Vivien Garnès is an entrepreneur, currently co-founder and CEO of Influencer Marketing SaaS company Upfluence Inc, one of the world leaders in the industry, headquartered in New York City, venture backed, with almost 100 employees.
He defended his Executive Doctorate in Business Administration (Executive DBA) thesis in September 2021, on the topic of ‘Return on Influencer Marketing Investment’, under the supervision of Professor Kiane Goudarzi, full Professor at iaelyon School of Business, Director of the MBA programme, Deputy Director of the Magellan Research Centre and DBA Site Manager for Business Science Institute in Shanghai.
Thesis Direction
Pr Kiane Goudarzi
Thesis Title
Return on Influencer Marketing Investment
Abstract
Influencer marketing is a rising star in the field of digital marketing – (i) credited to be a $20B industry by 2024 and (ii) growing rapidly at 32% CAGR (Markets & Markets, 2019) – (iii) while the term itself seems to have been coined circa 2004, just 17 years prior to these lines being written.
Still, looking at 7,400+ online sales generated by social media influencers, representing $5.7M+ in gross transaction value (GTV), there is no statistical dependance between influencer’s costs and the Return on Investment they yield (a correlation of -0.0294). The sad truth is that marketing managers do not spend their budgets profitably.
Yet, Academia has, unfortunately, not done much better. While the topic of influencer marketing has been significantly written about – especially “why” influencer marketing impacts the consumer decision process psychologically – nothing reliably discusses “how much” it impacts influencer marketing ROI (ROIMI). We are left with (i) proposed alternative metrics (EMV, AVE, SMIV), which do not quantify costs or sales and are the ultimate admission of guilt, and (ii) grey literature based on declarative survey data at the budget or campaign level, which is not insightful nor actionable for practitioners.
Emboldened by the gap in the literature, and by the room for improvement that’s emerging from the data, the goal of this research is to offer marketing professionals an understanding of (i) the terminology behind ROIMI, (ii) a proposed method of calculation, (iii) which variables improve ROIMI and (iv) how to predict influencer costs to sustain high ROIMI.
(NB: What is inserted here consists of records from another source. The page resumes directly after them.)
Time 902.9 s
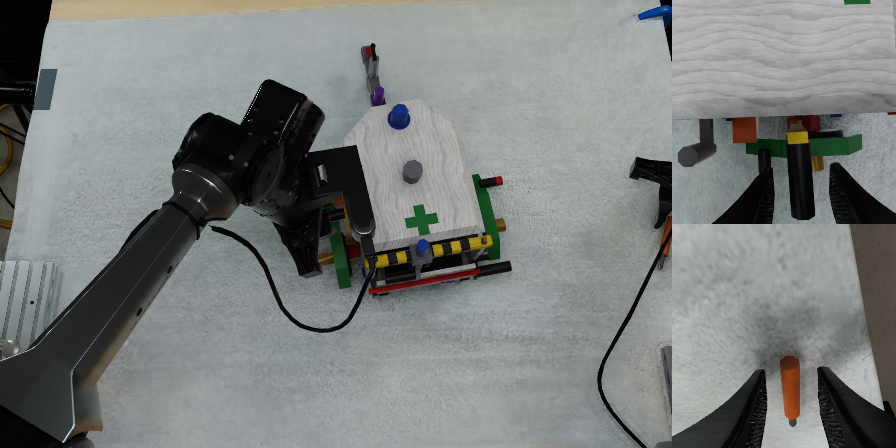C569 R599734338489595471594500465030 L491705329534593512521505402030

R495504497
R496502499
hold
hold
Having access to a large dataset of observed influencer-generated sales (tracked via coupon code usage), the researcher carried out a quantitative analysis based on multiple linear regressions—delivering a structural equation model, mapping variables that impact ROIMI.
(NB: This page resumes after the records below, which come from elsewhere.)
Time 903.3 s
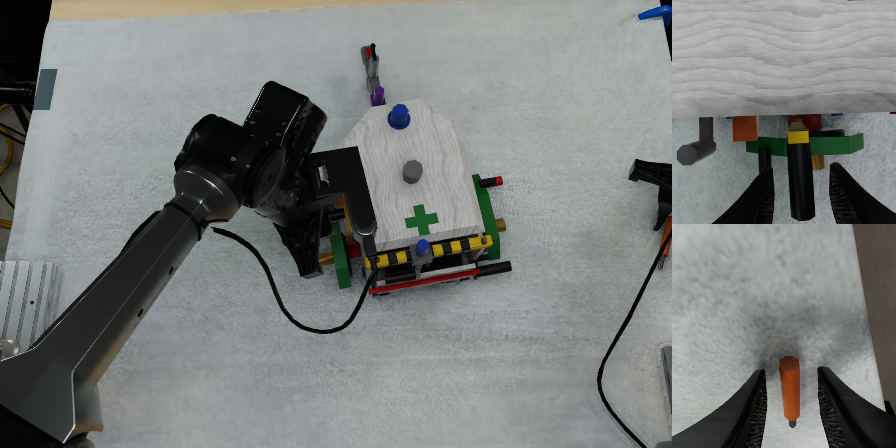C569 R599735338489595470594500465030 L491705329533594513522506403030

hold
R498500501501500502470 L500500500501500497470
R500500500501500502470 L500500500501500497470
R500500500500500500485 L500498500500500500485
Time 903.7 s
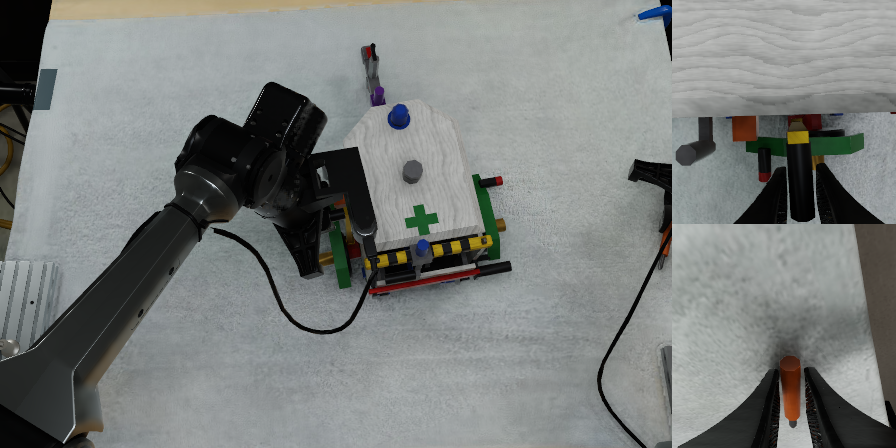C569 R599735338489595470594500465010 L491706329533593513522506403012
While ROI directly is hard to predict, the model reveals that two variables should be prioritized to maximize orders: (i) influencer follower count, (ii) influencer comment count, whereas (iii) influencer like count negatively impacts it. Interestingly, influencer follower count, and influencer comment count also increase influencer costs, as it is the legacy way influencers and brands have determined costs, hurting ROI as a result.
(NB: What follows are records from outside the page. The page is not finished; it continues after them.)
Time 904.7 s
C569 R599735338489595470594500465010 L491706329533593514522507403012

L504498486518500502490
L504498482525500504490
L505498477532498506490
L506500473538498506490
In order to challenge this status quo, the model was then broken down into the following influencer cost predictive inequation, to give practitioners the means to sustain high-ROIMI campaigns:
inf_cost < (4.575e-05 * inf_follower + 0.028 * inf_average_comments – 7.798e-04 * inf_average_likes) * Average_Order_Value / Expected_ROI
Running this influencer cost prediction against the initial dataset generated a 50.28% improvement on ROIMI while maintaining a constant budget. Certainly, a great testament to the model’s relevance.